Siracusa was recognized for his project “A Method for Mobile Study of Fracking Sites.”  He created a custom made apparatus designed and fabricated to monitor the environment in the vicinity of fracking wells from a moving vehicle.  The apparatus consists of a laptop running custom software, Garmin GPS Antenna, Gas Detector, and Progeny Detector. The apparatus captures GPS coordinates, CO2, alkanes, volatile organic compounds, and radiation levels.

Siracusa tested his monitor in the vicinity of the Marcellus shale area of Pennsylvania where he traveled to two well sites (5 well heads).  His field tests found a relationship of increased radiation in the vicinity of hydraulic fracturing sites confirming the results performed by other institutions.

Hydraulic fracturing or “fracking” is the process of drilling and injecting fluid (usually chemicals and sand suspended in water ) into the ground at a high pressure in order to fracture shale rocks to release natural gas inside.  The fracking process can release both radon and methane and the liquid which is pumped contains dangerous chemicals. The equipment associated with fracking also releases pollution including numerous volatile organic compounds (VOC).

Siracusa’s project states that there are greater than 493 thousand hydraulic fracturing wells across 31 states in the United States according to Focusing onsite monitoring efforts in areas where elevated levels of radioactivity, alkanes, and volatile organic compounds are detected would improve monitoring efforts. This is especially true where contamination may lead to ground water runoff to nearby wells, creeks, ponds, lakes, and streams.

According to Siracusa, “Nationwide 50% of fracking sites are monitored. My method reduces the cost of monitoring by focusing efforts in geographical areas where radiation, alkanes and volatile organic compounds indicators are higher.  I feel that periodic studies performed by universities or government onsite inspections may not go far enough.  My method would provide information needed for subsequent targeted onsite inspections.”

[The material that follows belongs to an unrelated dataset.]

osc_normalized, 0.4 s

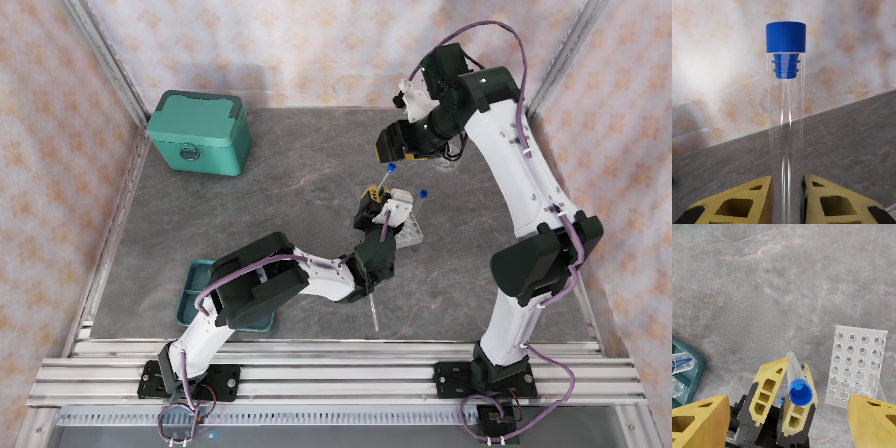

As a Local Winner in the Google Science Fair the 14 year old was awarded a prize valued at $1,000 to help further his project and education. Siracusa intends to do just that with a new field study that would include visiting central impoundment pits, sedimentation ponds, streams, and well sites adjacent to public roads.

“I hope that in the future my life leads me to a career in science and engineering,” he said. “I desire a cleaner and safer world and would like to continue my environmental studies.”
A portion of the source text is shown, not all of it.